State officials said SUNY and CUNY hit their marks, too, helping the state expand its various efforts to make higher education more affordable.

"Through programs like the Excelsior Scholarship, the first-in-the-nation free college tuition program for students at SUNY and CUNY, and the OER initiative, we are providing important financial relief for many of our students and families, helping to make quality higher education accessible for all New Yorkers," Gov. Cuomo said.

Building on First Year's Foundation

The two university systems plan to continue delivering on enrollment growth, but their officials also say they'll use the second year of funding to build on the strengths they saw in year one and try to ensure OER's longterm viability on their dozens of campuses.

SUNY, for instance, is mining data from the first year's adoptions to identify the academic disciplines in which faculty members have most embraced open resources. Mathematics "looks like one of the areas where there's been the largest uptick," says Hatch. The system hopes to "bring faculty from across the institutions together and have a conversation," to see whether professors across the system might be able to develop a common OER-based curriculum.

The state system also aims to try to export successful experiments from one institution to others, such as a distinctive first-year experience course that Monroe Community College has developed.

And much of the focus in the year ahead will be trying to shift from OER adoption to "open pedagogy," in which faculty members don't just use existing open content but take the next step toward involving their students in modifying it, "so they're involved deeply in the content," Hatch says. "When you get students involved in creating is when you start to build their creativity."

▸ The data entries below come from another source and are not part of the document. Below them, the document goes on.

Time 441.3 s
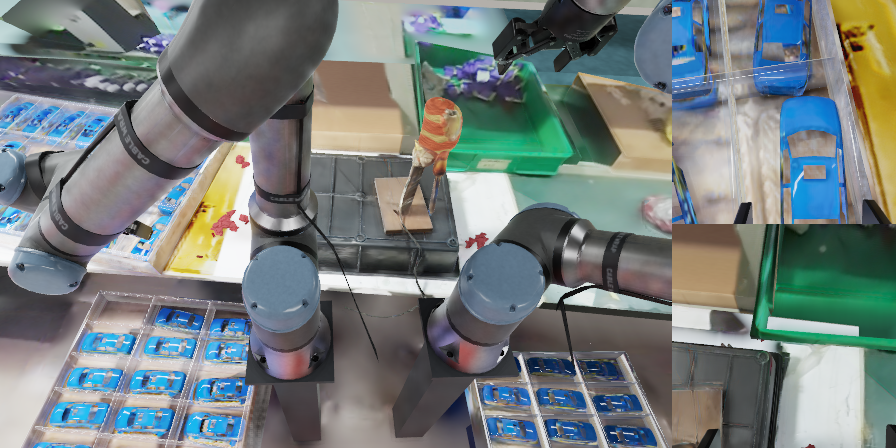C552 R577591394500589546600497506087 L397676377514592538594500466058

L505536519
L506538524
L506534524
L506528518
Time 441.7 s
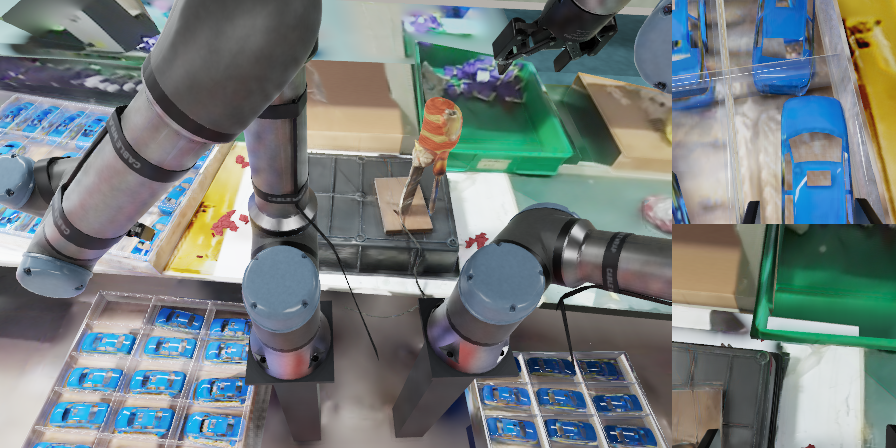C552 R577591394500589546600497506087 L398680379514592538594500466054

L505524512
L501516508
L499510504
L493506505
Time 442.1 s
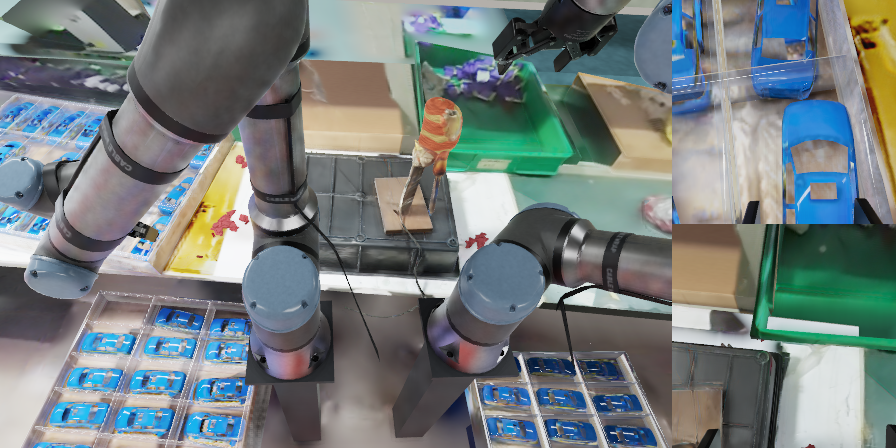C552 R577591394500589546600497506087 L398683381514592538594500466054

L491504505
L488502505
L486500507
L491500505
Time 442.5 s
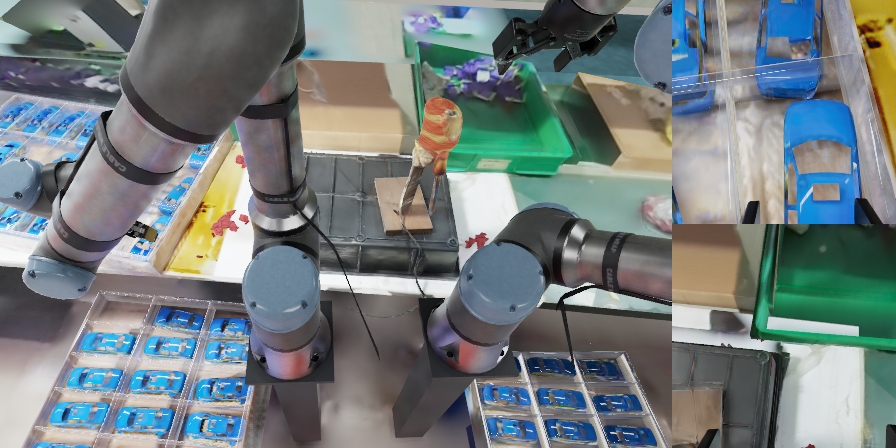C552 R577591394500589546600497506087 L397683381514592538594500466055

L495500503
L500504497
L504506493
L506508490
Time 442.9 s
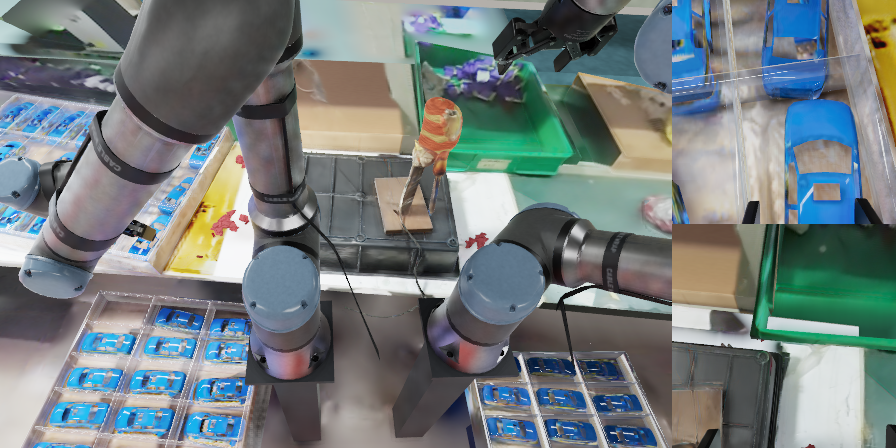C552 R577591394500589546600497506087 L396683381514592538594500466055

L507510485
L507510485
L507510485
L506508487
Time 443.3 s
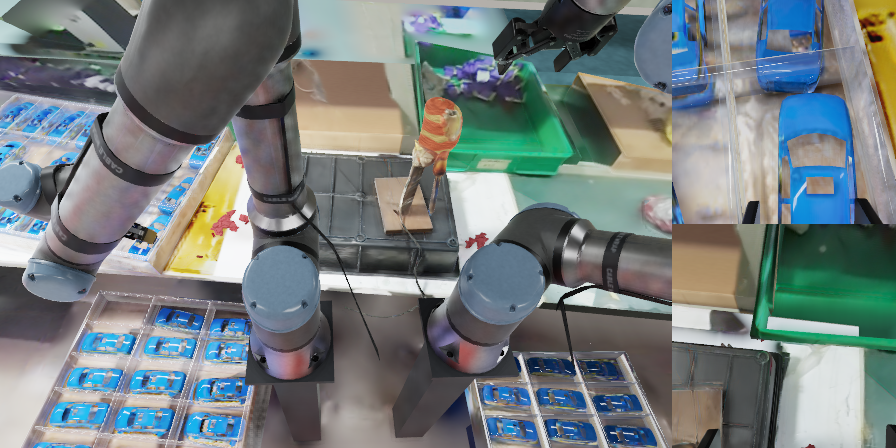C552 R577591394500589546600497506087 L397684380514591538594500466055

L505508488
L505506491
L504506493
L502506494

SUNY officials hope to take advantage, too, of the scholarly capacity of its several major research institutions. The University at Buffalo's Graduate School of Education has established an Open Education Research Lab that is "watching what's going on with the funding that's going to the campuses and doing A/B studies ... of how effective the practices are," Hatch says. Getting answers will take some time, he notes, but SUNY expects to be in this field for the long term.

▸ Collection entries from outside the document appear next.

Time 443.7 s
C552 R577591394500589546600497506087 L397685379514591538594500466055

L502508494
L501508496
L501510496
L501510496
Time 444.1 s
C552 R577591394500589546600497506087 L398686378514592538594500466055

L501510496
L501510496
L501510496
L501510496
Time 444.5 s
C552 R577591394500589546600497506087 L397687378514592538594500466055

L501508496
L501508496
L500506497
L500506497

"We have the seeds planted," he says. "Now it's about how do we become more targeted and more specific about what we want to do."

CUNY's attention in 2018-19 will be increasingly focused on building support for OER for the future.

Professional development for faculty members will be a priority. The CUNY Graduate Center, which educates many future instructors for the system, will be a nexus for much of that training, but CUNY (like SUNY) aims to bring instructors together by discipline and to encourage its faculties at its two-year and four-year colleges to work on transfer pathways within disciplines. Borough of Manhattan Community College and John Jay College of Criminal Justice both have criminal justice programs, and Gosselin described as "unprecedented" "having the two faculty groups agreeing to adopt OER," with implications including aligning learning outcomes across the two programs. 

"To get the community and senior colleges to agree on learning outcomes and materials has often been a bridge too far" in the past, he says. But they are coming together around open resources.

Many impediments to faculty adoption remain, he says, with the most significant being the need to reward professors in tenure and promotion for creating and using OER and embracing the pedagogical innovation that it can spur.

The investment of state money into OER has made a big difference in "raising awareness of OER as an open, engaged pedagogical movement," Gosselin says. College affordability may be what's motivating state officials to invest in OER, and that matters to professors, too, he says.

"But what the money has brought is exposure, and that has provosts talking about OER, librarians talking about OER, and faculty slowly becoming more and more knowledgeable and curious," Gosselin says. "It's going to take years and years and years, but this has made a big imprint."